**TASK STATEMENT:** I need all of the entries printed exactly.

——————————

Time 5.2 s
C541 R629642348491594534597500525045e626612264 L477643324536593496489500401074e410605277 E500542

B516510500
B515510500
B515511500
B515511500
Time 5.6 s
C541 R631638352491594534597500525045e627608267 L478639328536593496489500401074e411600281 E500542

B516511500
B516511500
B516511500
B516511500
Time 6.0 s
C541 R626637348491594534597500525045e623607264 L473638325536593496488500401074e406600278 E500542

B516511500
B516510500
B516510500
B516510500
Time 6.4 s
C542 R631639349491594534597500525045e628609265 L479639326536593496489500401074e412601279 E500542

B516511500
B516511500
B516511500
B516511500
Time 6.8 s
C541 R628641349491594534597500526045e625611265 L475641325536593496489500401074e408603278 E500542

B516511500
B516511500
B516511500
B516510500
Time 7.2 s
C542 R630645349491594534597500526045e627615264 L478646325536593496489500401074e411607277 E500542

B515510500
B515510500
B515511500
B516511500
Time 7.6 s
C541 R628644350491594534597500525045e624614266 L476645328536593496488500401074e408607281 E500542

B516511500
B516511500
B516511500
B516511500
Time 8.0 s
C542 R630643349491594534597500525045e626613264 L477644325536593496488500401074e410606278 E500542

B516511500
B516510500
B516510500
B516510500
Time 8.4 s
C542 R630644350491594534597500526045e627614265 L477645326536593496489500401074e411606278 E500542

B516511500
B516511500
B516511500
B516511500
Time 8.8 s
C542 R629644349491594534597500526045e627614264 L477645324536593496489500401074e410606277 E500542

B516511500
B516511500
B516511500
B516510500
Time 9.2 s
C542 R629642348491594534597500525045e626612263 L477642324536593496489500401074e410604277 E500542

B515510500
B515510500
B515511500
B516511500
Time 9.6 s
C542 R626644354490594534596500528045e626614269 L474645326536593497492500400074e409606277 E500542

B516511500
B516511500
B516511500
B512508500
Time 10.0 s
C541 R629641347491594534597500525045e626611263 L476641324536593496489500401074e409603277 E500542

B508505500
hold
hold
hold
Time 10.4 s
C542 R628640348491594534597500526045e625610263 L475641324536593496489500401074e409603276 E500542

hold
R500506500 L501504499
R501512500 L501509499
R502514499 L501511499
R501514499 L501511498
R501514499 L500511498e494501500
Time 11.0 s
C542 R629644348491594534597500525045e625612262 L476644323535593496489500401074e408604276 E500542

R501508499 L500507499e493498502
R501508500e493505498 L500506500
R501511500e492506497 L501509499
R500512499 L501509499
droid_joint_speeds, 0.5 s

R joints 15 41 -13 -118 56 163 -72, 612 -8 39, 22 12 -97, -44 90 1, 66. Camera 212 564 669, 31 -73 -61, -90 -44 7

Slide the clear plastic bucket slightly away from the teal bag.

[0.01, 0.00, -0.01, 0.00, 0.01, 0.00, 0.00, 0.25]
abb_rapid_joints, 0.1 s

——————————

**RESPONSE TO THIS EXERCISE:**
Time 5.2 s
C541 R629642348491594534597500525045e626612264 L477643324536593496489500401074e410605277 E500542

B516510500
B515510500
B515511500
B515511500
Time 5.6 s
C541 R631638352491594534597500525045e627608267 L478639328536593496489500401074e411600281 E500542

B516511500
B516511500
B516511500
B516511500
Time 6.0 s
C541 R626637348491594534597500525045e623607264 L473638325536593496488500401074e406600278 E500542

B516511500
B516510500
B516510500
B516510500
Time 6.4 s
C542 R631639349491594534597500525045e628609265 L479639326536593496489500401074e412601279 E500542

B516511500
B516511500
B516511500
B516511500
Time 6.8 s
C541 R628641349491594534597500526045e625611265 L475641325536593496489500401074e408603278 E500542

B516511500
B516511500
B516511500
B516510500
Time 7.2 s
C542 R630645349491594534597500526045e627615264 L478646325536593496489500401074e411607277 E500542

B515510500
B515510500
B515511500
B516511500
Time 7.6 s
C541 R628644350491594534597500525045e624614266 L476645328536593496488500401074e408607281 E500542

B516511500
B516511500
B516511500
B516511500
Time 8.0 s
C542 R630643349491594534597500525045e626613264 L477644325536593496488500401074e410606278 E500542

B516511500
B516510500
B516510500
B516510500
Time 8.4 s
C542 R630644350491594534597500526045e627614265 L477645326536593496489500401074e411606278 E500542

B516511500
B516511500
B516511500
B516511500
Time 8.8 s
C542 R629644349491594534597500526045e627614264 L477645324536593496489500401074e410606277 E500542

B516511500
B516511500
B516511500
B516510500
Time 9.2 s
C542 R629642348491594534597500525045e626612263 L477642324536593496489500401074e410604277 E500542

B515510500
B515510500
B515511500
B516511500
Time 9.6 s
C542 R626644354490594534596500528045e626614269 L474645326536593497492500400074e409606277 E500542

B516511500
B516511500
B516511500
B512508500
Time 10.0 s
C541 R629641347491594534597500525045e626611263 L476641324536593496489500401074e409603277 E500542

B508505500
hold
hold
hold
Time 10.4 s
C542 R628640348491594534597500526045e625610263 L475641324536593496489500401074e409603276 E500542

hold
R500506500 L501504499
R501512500 L501509499
R502514499 L501511499
R501514499 L501511498
R501514499 L500511498e494501500
Time 11.0 s
C542 R629644348491594534597500525045e625612262 L476644323535593496489500401074e408604276 E500542

R501508499 L500507499e493498502
R501508500e493505498 L500506500
R501511500e492506497 L501509499
R500512499 L501509499
droid_joint_speeds, 0.5 s

R joints 15 41 -13 -118 56 163 -72, 612 -8 39, 22 12 -97, -44 90 1, 66. Camera 212 564 669, 31 -73 -61, -90 -44 7

Slide the clear plastic bucket slightly away from the teal bag.

[0.01, 0.00, -0.01, 0.00, 0.01, 0.00, 0.00, 0.25]
abb_rapid_joints, 0.1 s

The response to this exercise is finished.